Metadata, (data about the photo and it’s contents) is a little more complex but it should not be. There are two standards EXIF and IPTC metadata formats. The EXIF data is really mainly about the camera and image and has been well addressed by camera and phone manufacturers (although they may not record all the possible metadata). This EXIF metadata is included with the standard jpeg data format so the metadata travels with the image embedded in it. The IPTC Interchange Model is a way to record information about who created the photo and how it is licenced for distribution and publication (it was set up for exchange of information, and images between newspapers  and is not a big deal in a personal photo archive). This information can be, but seledom is, embedded in jpeg files. Most software that works with photo will let you display both forms of this metadata. If you are having trouble reading the metadata Phil Harvey has written a wonderful open source program called ExifTool, which can interact with metadata in many formats (eg, embedded in the jpeg or stored in an .xmp sidecar file)

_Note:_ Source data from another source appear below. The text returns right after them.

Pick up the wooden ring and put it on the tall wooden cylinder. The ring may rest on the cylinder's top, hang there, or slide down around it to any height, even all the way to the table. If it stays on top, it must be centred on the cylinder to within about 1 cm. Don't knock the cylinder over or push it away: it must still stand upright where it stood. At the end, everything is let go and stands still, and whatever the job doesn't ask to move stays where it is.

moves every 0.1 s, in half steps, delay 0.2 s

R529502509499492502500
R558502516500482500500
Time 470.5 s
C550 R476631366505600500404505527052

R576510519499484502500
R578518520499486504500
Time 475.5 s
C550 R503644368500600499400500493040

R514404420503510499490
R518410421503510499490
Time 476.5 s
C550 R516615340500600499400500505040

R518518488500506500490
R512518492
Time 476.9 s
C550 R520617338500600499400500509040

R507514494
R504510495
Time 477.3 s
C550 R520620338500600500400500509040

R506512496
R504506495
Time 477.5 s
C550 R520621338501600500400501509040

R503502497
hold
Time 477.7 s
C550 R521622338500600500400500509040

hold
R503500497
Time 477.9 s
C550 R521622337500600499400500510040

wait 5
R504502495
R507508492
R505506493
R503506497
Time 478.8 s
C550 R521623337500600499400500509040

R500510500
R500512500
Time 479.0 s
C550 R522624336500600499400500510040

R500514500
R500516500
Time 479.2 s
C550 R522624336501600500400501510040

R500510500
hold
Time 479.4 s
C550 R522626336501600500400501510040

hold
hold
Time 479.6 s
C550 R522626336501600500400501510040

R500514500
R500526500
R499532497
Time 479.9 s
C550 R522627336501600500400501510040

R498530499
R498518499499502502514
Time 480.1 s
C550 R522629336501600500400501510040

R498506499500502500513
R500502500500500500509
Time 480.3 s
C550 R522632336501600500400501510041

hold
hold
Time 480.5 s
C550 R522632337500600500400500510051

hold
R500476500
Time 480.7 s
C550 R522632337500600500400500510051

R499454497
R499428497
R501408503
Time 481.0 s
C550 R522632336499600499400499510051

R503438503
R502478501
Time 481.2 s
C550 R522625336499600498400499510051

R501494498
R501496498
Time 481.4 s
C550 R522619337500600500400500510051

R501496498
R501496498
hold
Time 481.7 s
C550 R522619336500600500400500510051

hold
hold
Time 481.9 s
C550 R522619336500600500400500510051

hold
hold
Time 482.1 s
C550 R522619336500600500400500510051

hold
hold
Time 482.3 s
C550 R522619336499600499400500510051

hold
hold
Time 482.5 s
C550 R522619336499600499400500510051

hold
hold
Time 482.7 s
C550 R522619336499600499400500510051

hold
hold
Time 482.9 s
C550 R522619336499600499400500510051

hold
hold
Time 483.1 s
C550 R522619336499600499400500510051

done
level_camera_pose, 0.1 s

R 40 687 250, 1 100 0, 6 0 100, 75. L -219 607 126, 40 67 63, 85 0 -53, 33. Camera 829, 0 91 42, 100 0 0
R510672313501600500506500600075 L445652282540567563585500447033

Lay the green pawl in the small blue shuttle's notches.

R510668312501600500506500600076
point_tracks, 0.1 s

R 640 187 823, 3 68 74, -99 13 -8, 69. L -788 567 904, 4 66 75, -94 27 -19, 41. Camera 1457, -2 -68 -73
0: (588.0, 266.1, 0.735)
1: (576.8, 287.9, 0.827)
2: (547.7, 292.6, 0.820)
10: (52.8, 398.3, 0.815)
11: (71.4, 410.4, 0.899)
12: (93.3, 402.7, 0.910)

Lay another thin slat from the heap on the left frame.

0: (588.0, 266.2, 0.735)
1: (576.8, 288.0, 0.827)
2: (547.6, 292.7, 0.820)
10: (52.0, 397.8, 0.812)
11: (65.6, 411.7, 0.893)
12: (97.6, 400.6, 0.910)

Whilst you can see a scratch of water stain on an old photo. It is tricker to judge damage too (corruption of a digital file) because in its raw binary digital format it if not easily comprehended. Even worse even a little damage may render the digital image unusable. There are technique to ensure digital files are not corrupted, most notable the checksums and Hash function (they imageare not hash tags). Of these MD5 is the most used for photos and is usually the technique of choice applied for detecting duplicates. Whilst I can see some software uses checksums (see picasa.ini of right) they do not appear to be MD5 numbers. Adobe use two different IDs which look a little like MD5 hash values, the first is a unique image ID created when The image is scanned by lightroom (or other adobe utilities) and the seconds is an instance ID and is updated whenever the files is accesses and parametrically adjusted (ie the .XMP file and/or catalogue are altered). I can not fnd any definitive documentation on them So I’m just going to assume they are yet another propriety secret and thus I doubt I will research them any further.

Fortunately there are lots of well tried and tested MD5 utility and programs, many free to download. What I discovered is the best way to create these hash table is not one for each file but with one file for each sub-directory. I already had a program called total commander (and alternative to windows explorer) which does this. Further you just need to click on that file and then Total commander will scan the files mentioned and report back if the hash value matches. Yes I did a test truncating a photo and the checked reported a hash value difference. There are a number of utilities so I assume you will have no problems finding a similar one.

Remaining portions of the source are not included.